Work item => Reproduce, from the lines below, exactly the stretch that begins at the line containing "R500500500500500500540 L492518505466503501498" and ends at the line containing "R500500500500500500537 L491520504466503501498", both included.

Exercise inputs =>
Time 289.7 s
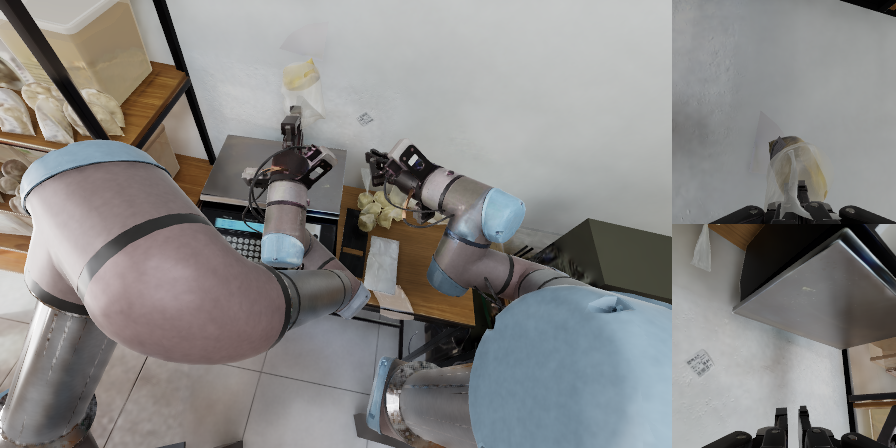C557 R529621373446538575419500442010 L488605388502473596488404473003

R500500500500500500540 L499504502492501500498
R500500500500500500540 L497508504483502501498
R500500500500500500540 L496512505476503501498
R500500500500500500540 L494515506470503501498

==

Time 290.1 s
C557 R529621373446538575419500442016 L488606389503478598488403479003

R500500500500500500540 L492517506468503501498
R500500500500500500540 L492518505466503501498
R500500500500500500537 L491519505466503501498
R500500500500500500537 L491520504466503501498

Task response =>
R500500500500500500540 L492518505466503501498
R500500500500500500537 L491519505466503501498
R500500500500500500537 L491520504466503501498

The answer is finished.